One of the premises for which the corridor is considered for this study is the assumption that it is on these avenues where the processes of verticalization of the city are observed with greater clarity. Corridors are defined as "a set of buildings that by the characteristics of use to which they are destined, mainly non-residential (such as commercial, industrial, services, offices, among others, and / or mixed -including housing-), and whose front or fronts adjoin a public avenue of the Federal District, has become a value corridor with greater economic activity and greater commercial value of the land with respect to the predominant one in the area" [9].

Each one of these corridors has a land reference value that is intended to serve as a reference unit value in the appraisal review and the determination of reference values for taxes on the acquisition of real estate and the cadastral values for the property tax [10]. These values "are the result of exhaustive research, analysis and weighting of the real estate market" [10], and like the urban corridor (for planning purposes), the value corridor is still one of the current cadastral instruments.

To make the height analysis, there were some observations referring to the relationship between heights and damages caused by the 1985 and 2017 earthquakes that occurred in Mexico City.

Taking into account that after 1985 the building regulations in Mexico City were modified, it was decided to analyze the height that corresponds to the appearance of vertical buildings with housing use promoted during the decade 2002-2012 (6-10 storeys).

Another reference was the current height ranges defined by the Secretariat of Finance of the Government of Mexico City, which correspond to: 1 to 2 floors; 3 to 5 floors; 6 to 10 floors; 11 to 15 floors; 16 to 20 floors, and 21 and more floors. However, when starting to analyze the information, it was observed that the last two ranges (16 to 20 and 21 and more floors), were statistically not significant, with percentages between 0.00 and 2.00%, so it was decided to integrate the last three ranges in a single one, that is, as "buildings of more than 11 levels", with the following results.

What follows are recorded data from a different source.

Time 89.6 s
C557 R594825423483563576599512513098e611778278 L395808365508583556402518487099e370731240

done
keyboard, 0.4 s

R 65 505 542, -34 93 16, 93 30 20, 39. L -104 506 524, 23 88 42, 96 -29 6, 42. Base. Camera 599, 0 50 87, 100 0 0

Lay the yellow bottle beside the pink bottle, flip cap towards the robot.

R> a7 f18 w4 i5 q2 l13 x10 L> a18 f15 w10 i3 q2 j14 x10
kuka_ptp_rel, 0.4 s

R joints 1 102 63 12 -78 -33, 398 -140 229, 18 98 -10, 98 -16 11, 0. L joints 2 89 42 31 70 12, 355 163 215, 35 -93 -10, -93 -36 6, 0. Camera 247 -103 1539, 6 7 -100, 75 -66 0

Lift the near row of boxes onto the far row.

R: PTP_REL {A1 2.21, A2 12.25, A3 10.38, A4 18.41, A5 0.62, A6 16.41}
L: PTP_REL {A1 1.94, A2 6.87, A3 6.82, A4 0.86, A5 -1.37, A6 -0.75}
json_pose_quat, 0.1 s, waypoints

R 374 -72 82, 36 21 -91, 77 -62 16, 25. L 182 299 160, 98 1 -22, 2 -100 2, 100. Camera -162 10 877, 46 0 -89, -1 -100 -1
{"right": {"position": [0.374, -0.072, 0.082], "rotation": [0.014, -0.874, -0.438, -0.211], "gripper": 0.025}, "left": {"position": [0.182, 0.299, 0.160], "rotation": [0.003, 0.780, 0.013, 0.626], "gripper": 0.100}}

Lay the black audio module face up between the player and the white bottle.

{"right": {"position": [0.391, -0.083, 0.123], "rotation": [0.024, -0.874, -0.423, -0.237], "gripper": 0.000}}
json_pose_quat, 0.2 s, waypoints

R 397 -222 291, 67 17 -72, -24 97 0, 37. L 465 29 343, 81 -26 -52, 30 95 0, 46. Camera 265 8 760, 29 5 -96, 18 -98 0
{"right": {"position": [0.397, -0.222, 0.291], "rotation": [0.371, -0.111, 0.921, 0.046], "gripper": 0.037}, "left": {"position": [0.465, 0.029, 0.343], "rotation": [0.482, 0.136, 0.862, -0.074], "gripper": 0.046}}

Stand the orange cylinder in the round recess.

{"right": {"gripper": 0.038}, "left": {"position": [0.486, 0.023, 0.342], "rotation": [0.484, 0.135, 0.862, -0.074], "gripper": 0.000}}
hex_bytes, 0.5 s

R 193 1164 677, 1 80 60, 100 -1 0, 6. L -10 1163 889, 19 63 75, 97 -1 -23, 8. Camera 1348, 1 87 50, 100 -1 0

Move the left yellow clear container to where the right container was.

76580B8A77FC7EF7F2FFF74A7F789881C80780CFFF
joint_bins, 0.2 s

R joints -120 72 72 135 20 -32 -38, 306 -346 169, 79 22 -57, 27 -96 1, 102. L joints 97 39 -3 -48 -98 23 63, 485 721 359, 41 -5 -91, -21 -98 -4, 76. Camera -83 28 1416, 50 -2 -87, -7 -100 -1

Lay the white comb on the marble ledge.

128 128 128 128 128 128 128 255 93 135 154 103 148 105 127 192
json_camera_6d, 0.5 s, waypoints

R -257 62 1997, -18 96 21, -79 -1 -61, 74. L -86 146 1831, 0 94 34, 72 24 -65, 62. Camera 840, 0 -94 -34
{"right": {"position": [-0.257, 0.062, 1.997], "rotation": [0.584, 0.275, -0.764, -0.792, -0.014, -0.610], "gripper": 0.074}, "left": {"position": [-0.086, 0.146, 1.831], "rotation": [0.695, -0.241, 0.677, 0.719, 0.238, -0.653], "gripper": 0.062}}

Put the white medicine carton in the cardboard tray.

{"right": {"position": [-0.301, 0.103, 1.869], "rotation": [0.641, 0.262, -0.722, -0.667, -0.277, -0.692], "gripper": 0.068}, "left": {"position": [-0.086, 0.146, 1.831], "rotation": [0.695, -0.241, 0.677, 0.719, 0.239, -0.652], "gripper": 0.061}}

4. Composition and Changes in the Verticality of Mexico City

Contrary to what was thought at the beginning of the study, or what is intuitively observed at the street level, the buildings located along the avenues (corridors), are not mostly high-rise buildings but rather very small buildings. The range of heights prevailing at the beginning of the century in Mexico City on corridors from 1 to 2 levels is the rank with the greatest quantitative weight with almost 60%; the range from 3 to 5 levels follows with almost 30% (see Figures 2 and 3). With almost 7% the range from 6 to 10 levels is in third place and the rest with around 2% and less than 1% for the remaining ranges. These values do not present modifications in both periods.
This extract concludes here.